Lasch, Christopher. The Culture of Narcissism : American Life in Age of Diminishing Expectations. Warner Books, 1983.

One comment

  1. Cleo, I really enjoyed this – and if, as you say, your interest has been piqued as regards a larger project, I think you’ll find lots more in Alexandra Kleeman’s work to go on with, which takes as its jumping off point one of the questions you pose here: ‘The union of the shadow and material self is critical to the harmony theorists gesture toward, but how does one arrive there?’

    You mark a move from abnegation to consumption (or from starvation to gorging, even) as a central one between Kraus and Egan, making the acute observation that ‘consumption’ – what we might even call desire (appetite attached to an object) – is the ‘engine’ of plot in the novel (it’s interesting too that you loosely frame this in terms of generic investment, even before our class discussion: Charlotte ‘invests’ in the redemption arc promised by professional success; Moose immerses himself in the discourse of history; young Charlotte tries to write herself into a romance).

    You capture something else here about the place of motion and movement in the novel, and the way in which these ‘journeys’ end not in resolution but in – not necessarily disaster, but certainly not in any neat conclusion (cf. Morgan on the ‘cyclical’ nature of the plot/form of the novel; think also about how desire operates in consumerist culture, always deferred and displaced through the commodity form so that our hunger for the human can never truly be sated. Or, per Morgan again, ‘Why does everyone in this book want to take their wives on holiday??’ lol). This connects too to the Lasch quotation you use and this concern with the ‘lost innocence of spontaneous feeling,’ which very closely recalls the Wallacian anxiety regarding the other-directedness of interiority in the ‘advertising age’ (according to Adam Kelly), but also reminds me of the Beats and their connection between spontaneity and authenticity – think On the Road again, eh? We could think about Egan’s use of the novel form in light of this too, and Deepali’s suggestion that the novelist is faced with a certain lack of novelty (hahaha) – what to do when everything has been done before? Well, Egan seems to say, why not do it all, again.

    The central question you seem to be asking here is what we want (though whether I mean we as readers, as wider society, or what, I’m not even sure myself – perhaps all of that??!) – that is, is it satisfaction that we seek, or seeking itself? How do or might we resist the impetus to consume and the restlessness of the self motivated by this ceaseless appetite? There is a connection here to Nikolas Rose’s work, which I mention in this week’s lecture (please do not talk to me about the lecture just now…things have not gone according to plan!): Rose sees the rise of psy culture as instantiating a project of self that lacks any substantive ethical dimension, and ties us instead to this ‘journey’ model of constant striving and becoming, under the guise of offering us ‘freedom.’

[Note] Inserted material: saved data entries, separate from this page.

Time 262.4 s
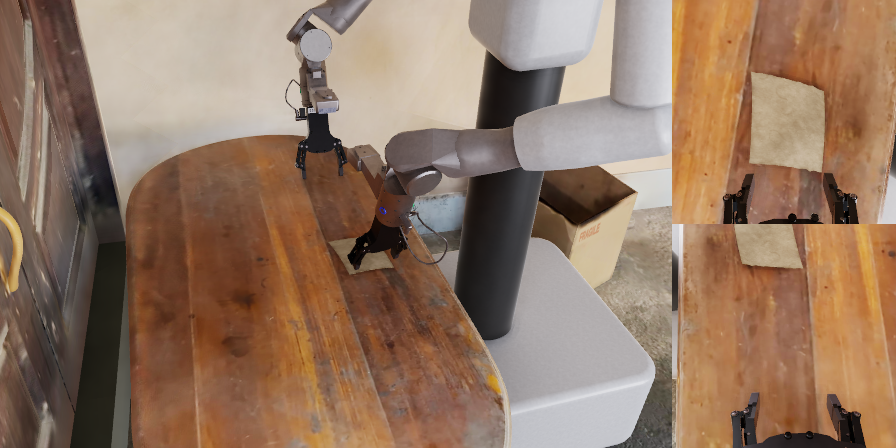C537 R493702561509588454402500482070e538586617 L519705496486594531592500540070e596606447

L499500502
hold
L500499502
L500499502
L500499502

    In light of this, it’s interesting to think about the ending (or should that be beginning??) of LaM, in which we learn that Charlotte has actually completed that process of self-abnegation Kraus outlined in her work; she’s not-Charlotte now, whoever that is. And yet we, the reader, find ourselves still stuck with the Charlotte we thought we knew, turning back to the text to look for clues that might tell us more, but only thrown back into the imaginative world built for us by Jennifer Egan. Cleo – is there no way out?!